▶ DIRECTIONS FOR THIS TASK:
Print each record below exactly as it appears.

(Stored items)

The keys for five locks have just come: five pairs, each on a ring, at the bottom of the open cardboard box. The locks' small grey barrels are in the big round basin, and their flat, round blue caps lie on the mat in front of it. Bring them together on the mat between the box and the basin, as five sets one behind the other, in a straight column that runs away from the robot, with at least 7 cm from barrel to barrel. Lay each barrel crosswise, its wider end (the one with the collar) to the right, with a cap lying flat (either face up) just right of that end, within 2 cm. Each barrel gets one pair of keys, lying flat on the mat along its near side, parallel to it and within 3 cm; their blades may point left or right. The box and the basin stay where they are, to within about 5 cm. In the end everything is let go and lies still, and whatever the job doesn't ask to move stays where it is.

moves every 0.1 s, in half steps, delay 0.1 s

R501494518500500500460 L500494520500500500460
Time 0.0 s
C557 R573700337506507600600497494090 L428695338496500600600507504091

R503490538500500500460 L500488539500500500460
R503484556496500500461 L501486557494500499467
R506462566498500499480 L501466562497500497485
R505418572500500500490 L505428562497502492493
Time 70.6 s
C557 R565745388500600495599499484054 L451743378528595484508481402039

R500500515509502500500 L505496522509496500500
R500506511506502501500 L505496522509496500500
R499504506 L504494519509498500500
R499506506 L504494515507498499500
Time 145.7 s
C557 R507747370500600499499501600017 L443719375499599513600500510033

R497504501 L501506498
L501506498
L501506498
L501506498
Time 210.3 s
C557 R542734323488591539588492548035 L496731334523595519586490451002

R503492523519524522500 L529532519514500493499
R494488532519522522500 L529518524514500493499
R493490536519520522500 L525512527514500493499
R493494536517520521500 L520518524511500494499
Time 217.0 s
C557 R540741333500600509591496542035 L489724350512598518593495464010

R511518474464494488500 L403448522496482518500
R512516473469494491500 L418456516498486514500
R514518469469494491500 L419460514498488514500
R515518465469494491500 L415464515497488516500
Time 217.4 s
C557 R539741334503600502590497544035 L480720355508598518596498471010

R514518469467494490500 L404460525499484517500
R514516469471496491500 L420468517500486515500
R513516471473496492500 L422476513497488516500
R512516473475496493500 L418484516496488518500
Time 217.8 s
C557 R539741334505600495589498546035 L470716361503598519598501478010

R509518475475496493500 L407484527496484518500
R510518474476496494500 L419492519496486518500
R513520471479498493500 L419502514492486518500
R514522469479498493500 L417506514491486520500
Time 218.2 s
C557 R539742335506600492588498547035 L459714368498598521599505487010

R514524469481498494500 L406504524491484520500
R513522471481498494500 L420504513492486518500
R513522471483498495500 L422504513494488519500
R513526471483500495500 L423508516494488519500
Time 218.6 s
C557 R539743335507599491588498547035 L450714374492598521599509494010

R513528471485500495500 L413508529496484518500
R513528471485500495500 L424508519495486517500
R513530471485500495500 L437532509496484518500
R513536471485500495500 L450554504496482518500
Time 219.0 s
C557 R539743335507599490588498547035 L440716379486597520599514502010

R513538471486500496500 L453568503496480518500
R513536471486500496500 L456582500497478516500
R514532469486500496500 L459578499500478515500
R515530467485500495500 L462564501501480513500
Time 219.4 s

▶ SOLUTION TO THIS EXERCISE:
The keys for five locks have just come: five pairs, each on a ring, at the bottom of the open cardboard box. The locks' small grey barrels are in the big round basin, and their flat, round blue caps lie on the mat in front of it. Bring them together on the mat between the box and the basin, as five sets one behind the other, in a straight column that runs away from the robot, with at least 7 cm from barrel to barrel. Lay each barrel crosswise, its wider end (the one with the collar) to the right, with a cap lying flat (either face up) just right of that end, within 2 cm. Each barrel gets one pair of keys, lying flat on the mat along its near side, parallel to it and within 3 cm; their blades may point left or right. The box and the basin stay where they are, to within about 5 cm. In the end everything is let go and lies still, and whatever the job doesn't ask to move stays where it is.

moves every 0.1 s, in half steps, delay 0.1 s

R501494518500500500460 L500494520500500500460
Time 0.0 s
C557 R573700337506507600600497494090 L428695338496500600600507504091

R503490538500500500460 L500488539500500500460
R503484556496500500461 L501486557494500499467
R506462566498500499480 L501466562497500497485
R505418572500500500490 L505428562497502492493
Time 70.6 s
C557 R565745388500600495599499484054 L451743378528595484508481402039

R500500515509502500500 L505496522509496500500
R500506511506502501500 L505496522509496500500
R499504506 L504494519509498500500
R499506506 L504494515507498499500
Time 145.7 s
C557 R507747370500600499499501600017 L443719375499599513600500510033

R497504501 L501506498
L501506498
L501506498
L501506498
Time 210.3 s
C557 R542734323488591539588492548035 L496731334523595519586490451002

R503492523519524522500 L529532519514500493499
R494488532519522522500 L529518524514500493499
R493490536519520522500 L525512527514500493499
R493494536517520521500 L520518524511500494499
Time 217.0 s
C557 R540741333500600509591496542035 L489724350512598518593495464010

R511518474464494488500 L403448522496482518500
R512516473469494491500 L418456516498486514500
R514518469469494491500 L419460514498488514500
R515518465469494491500 L415464515497488516500
Time 217.4 s
C557 R539741334503600502590497544035 L480720355508598518596498471010

R514518469467494490500 L404460525499484517500
R514516469471496491500 L420468517500486515500
R513516471473496492500 L422476513497488516500
R512516473475496493500 L418484516496488518500
Time 217.8 s
C557 R539741334505600495589498546035 L470716361503598519598501478010

R509518475475496493500 L407484527496484518500
R510518474476496494500 L419492519496486518500
R513520471479498493500 L419502514492486518500
R514522469479498493500 L417506514491486520500
Time 218.2 s
C557 R539742335506600492588498547035 L459714368498598521599505487010

R514524469481498494500 L406504524491484520500
R513522471481498494500 L420504513492486518500
R513522471483498495500 L422504513494488519500
R513526471483500495500 L423508516494488519500
Time 218.6 s
C557 R539743335507599491588498547035 L450714374492598521599509494010

R513528471485500495500 L413508529496484518500
R513528471485500495500 L424508519495486517500
R513530471485500495500 L437532509496484518500
R513536471485500495500 L450554504496482518500
Time 219.0 s
C557 R539743335507599490588498547035 L440716379486597520599514502010

R513538471486500496500 L453568503496480518500
R513536471486500496500 L456582500497478516500
R514532469486500496500 L459578499500478515500
R515530467485500495500 L462564501501480513500
Time 219.4 s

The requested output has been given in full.